Cholestyramine Resin
(koe'' le stye' ra meen rez' in).

Cholestyramine.
Cholestyramine [11041-12-6].
» Cholestyramine Resin is a strongly basic anion-exchange resin in the chloride form, consisting of styrene-divinylbenzene copolymer with quaternary ammonium functional groups.

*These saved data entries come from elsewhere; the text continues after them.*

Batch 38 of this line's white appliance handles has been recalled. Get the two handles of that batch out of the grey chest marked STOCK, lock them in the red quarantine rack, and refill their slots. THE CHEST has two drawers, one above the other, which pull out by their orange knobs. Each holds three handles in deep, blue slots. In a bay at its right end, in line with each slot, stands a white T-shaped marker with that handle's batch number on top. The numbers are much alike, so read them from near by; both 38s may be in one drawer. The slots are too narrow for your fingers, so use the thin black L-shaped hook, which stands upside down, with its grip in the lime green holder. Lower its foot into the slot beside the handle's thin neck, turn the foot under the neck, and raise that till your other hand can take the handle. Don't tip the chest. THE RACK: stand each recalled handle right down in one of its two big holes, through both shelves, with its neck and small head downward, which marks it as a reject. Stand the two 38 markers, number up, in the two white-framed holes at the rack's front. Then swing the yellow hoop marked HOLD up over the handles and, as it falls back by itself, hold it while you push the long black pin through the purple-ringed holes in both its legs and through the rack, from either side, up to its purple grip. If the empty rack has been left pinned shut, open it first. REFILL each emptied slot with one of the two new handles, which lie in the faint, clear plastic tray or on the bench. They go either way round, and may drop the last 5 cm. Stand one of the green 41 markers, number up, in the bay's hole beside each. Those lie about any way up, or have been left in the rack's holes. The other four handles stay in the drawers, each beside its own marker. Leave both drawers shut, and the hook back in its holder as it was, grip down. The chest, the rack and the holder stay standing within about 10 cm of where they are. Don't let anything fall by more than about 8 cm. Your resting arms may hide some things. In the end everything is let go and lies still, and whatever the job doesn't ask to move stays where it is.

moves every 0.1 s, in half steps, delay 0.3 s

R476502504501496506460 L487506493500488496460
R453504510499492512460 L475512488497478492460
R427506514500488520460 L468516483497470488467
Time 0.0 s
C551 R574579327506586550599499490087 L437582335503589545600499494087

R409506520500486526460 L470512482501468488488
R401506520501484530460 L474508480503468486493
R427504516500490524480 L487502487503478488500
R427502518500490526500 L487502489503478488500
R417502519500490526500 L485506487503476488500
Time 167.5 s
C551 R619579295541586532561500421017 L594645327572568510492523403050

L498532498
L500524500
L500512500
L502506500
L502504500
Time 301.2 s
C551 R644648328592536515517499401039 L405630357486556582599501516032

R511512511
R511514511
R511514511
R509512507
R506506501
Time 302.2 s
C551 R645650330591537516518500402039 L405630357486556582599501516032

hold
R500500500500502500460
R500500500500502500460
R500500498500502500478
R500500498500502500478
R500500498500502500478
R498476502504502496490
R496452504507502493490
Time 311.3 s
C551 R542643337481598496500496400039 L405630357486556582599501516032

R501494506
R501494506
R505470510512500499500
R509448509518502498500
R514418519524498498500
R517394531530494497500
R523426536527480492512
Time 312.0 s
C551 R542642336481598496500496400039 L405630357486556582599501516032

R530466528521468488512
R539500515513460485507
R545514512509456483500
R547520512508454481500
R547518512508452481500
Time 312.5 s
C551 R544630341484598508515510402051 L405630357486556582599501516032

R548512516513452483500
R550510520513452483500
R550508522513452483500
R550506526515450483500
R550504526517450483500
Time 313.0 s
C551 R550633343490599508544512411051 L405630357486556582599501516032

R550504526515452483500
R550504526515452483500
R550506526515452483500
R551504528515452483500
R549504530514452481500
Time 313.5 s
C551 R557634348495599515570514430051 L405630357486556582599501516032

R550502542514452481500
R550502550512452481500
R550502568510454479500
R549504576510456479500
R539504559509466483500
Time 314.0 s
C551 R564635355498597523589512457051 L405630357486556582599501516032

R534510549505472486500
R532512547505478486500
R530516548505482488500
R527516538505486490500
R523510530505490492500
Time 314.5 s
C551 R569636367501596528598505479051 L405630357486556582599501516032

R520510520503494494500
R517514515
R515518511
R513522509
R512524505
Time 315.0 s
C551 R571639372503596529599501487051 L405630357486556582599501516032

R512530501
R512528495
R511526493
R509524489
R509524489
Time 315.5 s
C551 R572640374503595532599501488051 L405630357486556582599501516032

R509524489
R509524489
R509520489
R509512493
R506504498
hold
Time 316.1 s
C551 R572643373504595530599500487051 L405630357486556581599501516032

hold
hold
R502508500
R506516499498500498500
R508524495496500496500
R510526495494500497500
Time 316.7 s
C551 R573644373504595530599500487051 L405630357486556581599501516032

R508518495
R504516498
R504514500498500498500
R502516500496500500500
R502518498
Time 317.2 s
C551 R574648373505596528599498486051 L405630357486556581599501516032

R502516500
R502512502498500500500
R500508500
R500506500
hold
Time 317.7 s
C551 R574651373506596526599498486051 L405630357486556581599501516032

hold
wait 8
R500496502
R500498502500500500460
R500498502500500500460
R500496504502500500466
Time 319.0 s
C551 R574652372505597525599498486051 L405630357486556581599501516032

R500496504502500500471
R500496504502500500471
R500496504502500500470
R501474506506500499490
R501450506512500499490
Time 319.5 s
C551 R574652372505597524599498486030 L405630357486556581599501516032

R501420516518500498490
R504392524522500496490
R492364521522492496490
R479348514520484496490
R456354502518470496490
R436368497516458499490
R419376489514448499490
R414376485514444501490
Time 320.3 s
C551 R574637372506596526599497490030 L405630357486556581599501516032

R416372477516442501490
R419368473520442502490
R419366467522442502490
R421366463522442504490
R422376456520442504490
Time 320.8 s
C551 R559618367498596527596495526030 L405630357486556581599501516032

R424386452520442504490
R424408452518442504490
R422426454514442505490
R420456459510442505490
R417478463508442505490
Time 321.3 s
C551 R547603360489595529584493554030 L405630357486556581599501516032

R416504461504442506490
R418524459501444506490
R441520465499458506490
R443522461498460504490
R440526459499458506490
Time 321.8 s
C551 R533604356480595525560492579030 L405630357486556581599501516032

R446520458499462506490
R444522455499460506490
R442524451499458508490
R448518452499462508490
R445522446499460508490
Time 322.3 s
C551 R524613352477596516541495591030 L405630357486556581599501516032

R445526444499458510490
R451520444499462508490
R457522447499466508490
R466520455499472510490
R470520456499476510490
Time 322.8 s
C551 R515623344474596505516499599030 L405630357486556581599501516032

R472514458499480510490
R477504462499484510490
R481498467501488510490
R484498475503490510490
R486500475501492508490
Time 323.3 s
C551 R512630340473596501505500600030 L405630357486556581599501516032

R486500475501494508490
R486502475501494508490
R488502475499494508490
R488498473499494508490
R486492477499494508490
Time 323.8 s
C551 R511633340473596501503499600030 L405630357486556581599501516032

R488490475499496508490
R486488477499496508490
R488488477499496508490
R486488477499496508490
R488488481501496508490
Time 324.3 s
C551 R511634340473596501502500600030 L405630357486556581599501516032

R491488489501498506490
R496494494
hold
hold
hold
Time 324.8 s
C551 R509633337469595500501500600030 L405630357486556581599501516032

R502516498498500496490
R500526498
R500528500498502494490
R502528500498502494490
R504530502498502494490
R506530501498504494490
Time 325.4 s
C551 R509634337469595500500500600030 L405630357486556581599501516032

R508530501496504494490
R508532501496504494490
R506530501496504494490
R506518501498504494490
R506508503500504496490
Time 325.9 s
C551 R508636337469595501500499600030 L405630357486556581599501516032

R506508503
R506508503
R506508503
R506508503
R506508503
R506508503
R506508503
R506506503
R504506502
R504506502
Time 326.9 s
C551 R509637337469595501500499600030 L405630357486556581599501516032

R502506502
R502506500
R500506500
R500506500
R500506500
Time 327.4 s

Each g exchanges not less than 1.8 g and not more than 2.2 g of sodium glycocholate, calculated on the dried basis.
Packaging and storage— Preserve in tight containers.
USP Reference standards 11
USP Cholestyramine Resin RS
Identification— Infrared Absorption 197K.
pH 791: between 4.0 and 6.0, in a slurry (1 in 100).
Loss on drying 731 Dry over phosphorus pentoxide at a pressure not exceeding 50 mm of mercury at 70 for 16 hours: it loses not more than 12.0% of its weight.
Residue on ignition 281: not more than 0.1%.
Heavy metals, Method II 231: 0.002%.
Dialyzable quaternary amines—
pH 9.2 Buffer— Transfer 3.80 g of sodium borate decahydrate to a 1000-mL volumetric flask, dissolve in and dilute with water to volume, and mix.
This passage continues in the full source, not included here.